Nun habe ich - ohne recht aufzupassen - dieses Buch direkt im Anschluss an Banvilles "Die See" gelesen. Mir liegt nicht das Vergleichen, doch ich sehe es jetzt als Fehler, zwei Buecher mit aehnlicher Problematik hintereinander zu lesen. Und kann man nach dem Banville noch ansteigen? Ich meine nicht. Und so bin ich, insbesondere von den letzten zwanzig, dreissig Seiten des Jedermann guter Meinung, doch koennte mich selber nicht der platten Amazonmeinung anschliessen von einem "Leben wie es normaler nicht sein koennte". Dieser Mann hat nicht nur mehrmals in seinem Leben danebengeschossen, sondern steht dafuer auch nicht ein. Vielleicht trifft das fuer viele Zeitgenossen zu? Ich bin dabei betroffen... und moechte daran glauben, dass es sicherlich die allgegenwaertige Furcht oder Gegenwart des Todes in unserem Leben gibt, aber auch dass man diesem etwas stehender entegensehen kann, mit offenen Augen. Sehr versoehnt hat mich uebrigens der einfache Totengraeber, tolle Figur, wo der Tod einen Platz im Leben hat... Fuer mich Banvillegeschaedigten so IM MOMENT nur ***/*.
tom
 

Beitragvon Pippilotta » 03.02.2008, 18:55

"Banvillegeschädigt" finde ich gut! :thumright:
nein, an Banville reicht es nicht ran, da hast Du schon recht.

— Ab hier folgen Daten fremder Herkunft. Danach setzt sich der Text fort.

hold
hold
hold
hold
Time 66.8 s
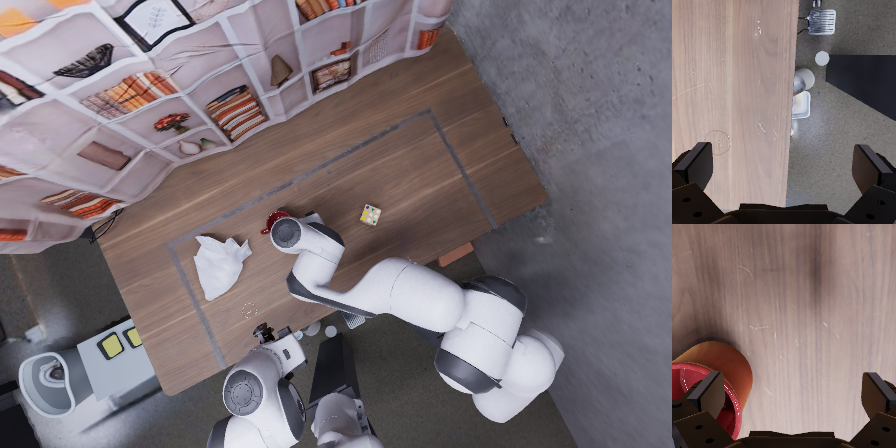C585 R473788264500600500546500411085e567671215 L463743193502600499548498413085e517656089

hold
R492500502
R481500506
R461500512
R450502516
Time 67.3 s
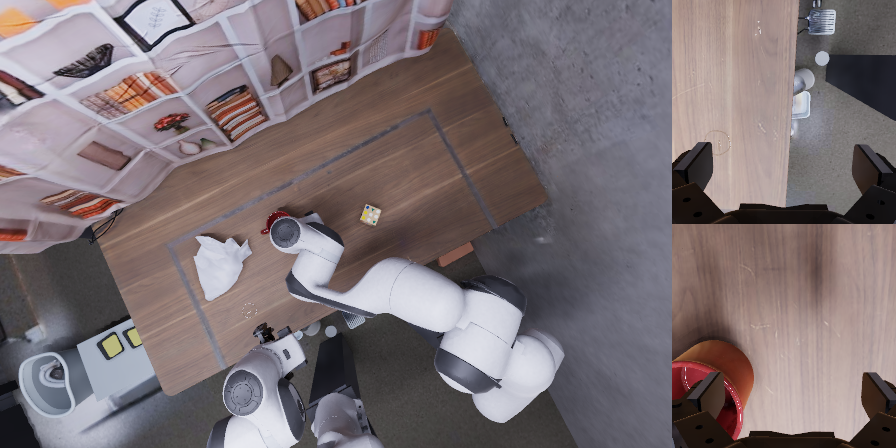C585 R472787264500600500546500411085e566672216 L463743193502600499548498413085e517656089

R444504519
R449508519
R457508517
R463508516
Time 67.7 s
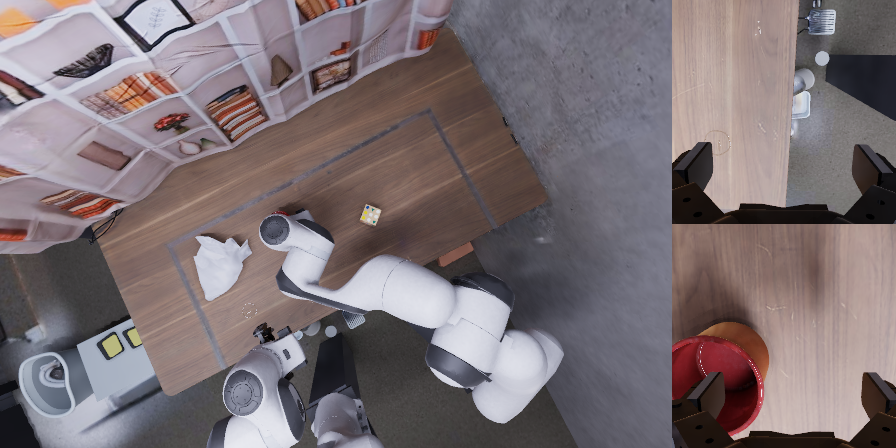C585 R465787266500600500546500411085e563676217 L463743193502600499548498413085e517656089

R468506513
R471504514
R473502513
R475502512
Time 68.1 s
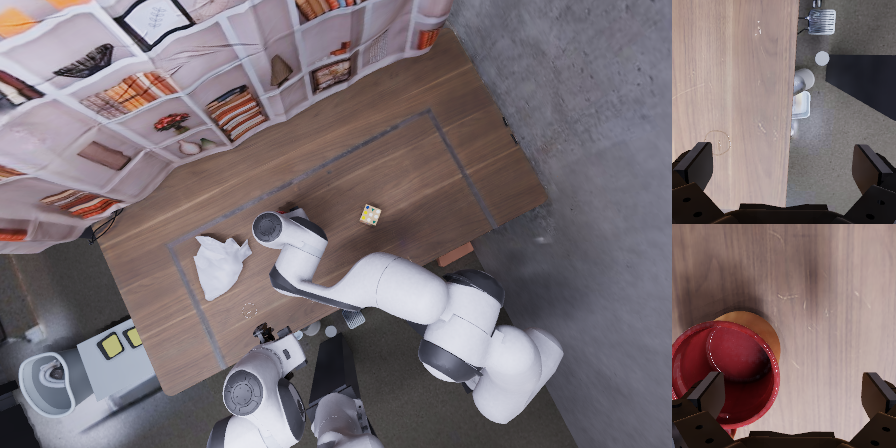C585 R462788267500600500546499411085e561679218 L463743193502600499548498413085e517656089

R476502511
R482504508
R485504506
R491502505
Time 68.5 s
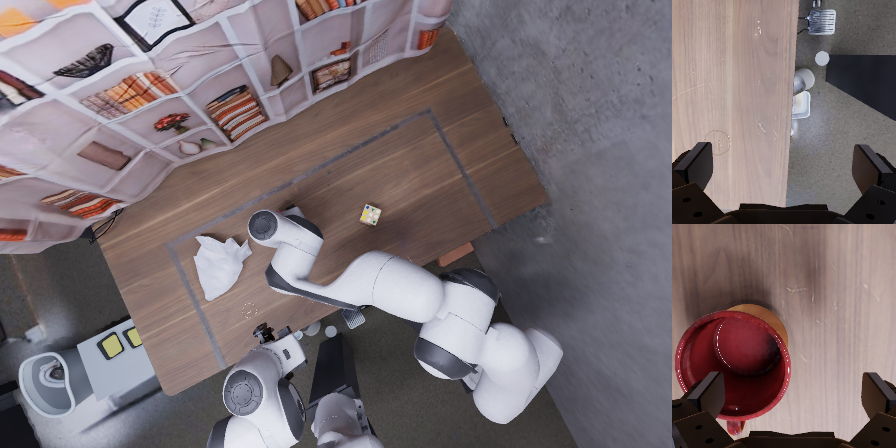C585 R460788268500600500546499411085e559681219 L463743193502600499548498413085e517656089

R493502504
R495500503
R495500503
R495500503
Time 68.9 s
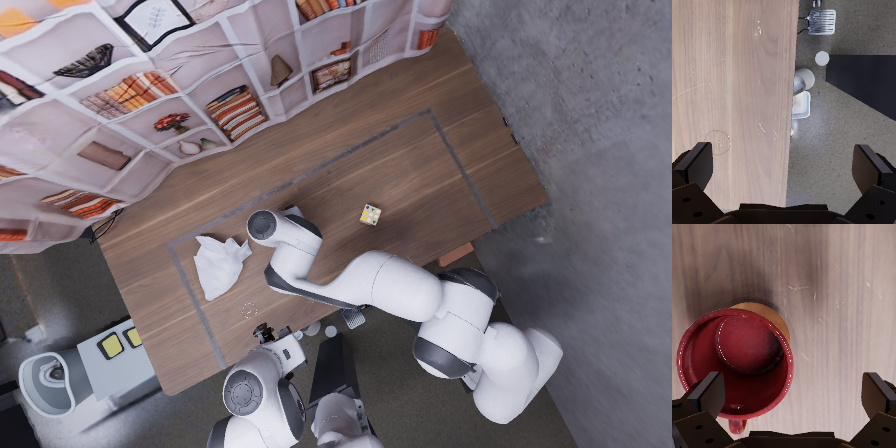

Sein Leben würde ich auch nicht als "wie es normaler nicht sein könnte" bezeichnen. Gott sei Dank. Er war in der Tat kein Feiner, hat alles ausgenützt, war egoistisch, eigennützig, gemein. Doch seine Gedanken im Alter, die sind echt nachvollziehbar. Die späte Reue, der Wunsch, vieles gutmachen zu wollen, die späte Einsicht. Leider zu spät. Mit diesen Gedanken setzt sich wohl fast jeder - spätestens nach Ausbruch einer schweren Krankheit, nach der Gewissheit, dass es bald zu Ende geht - auseinander. Und das fand ich extrem gut beschrieben!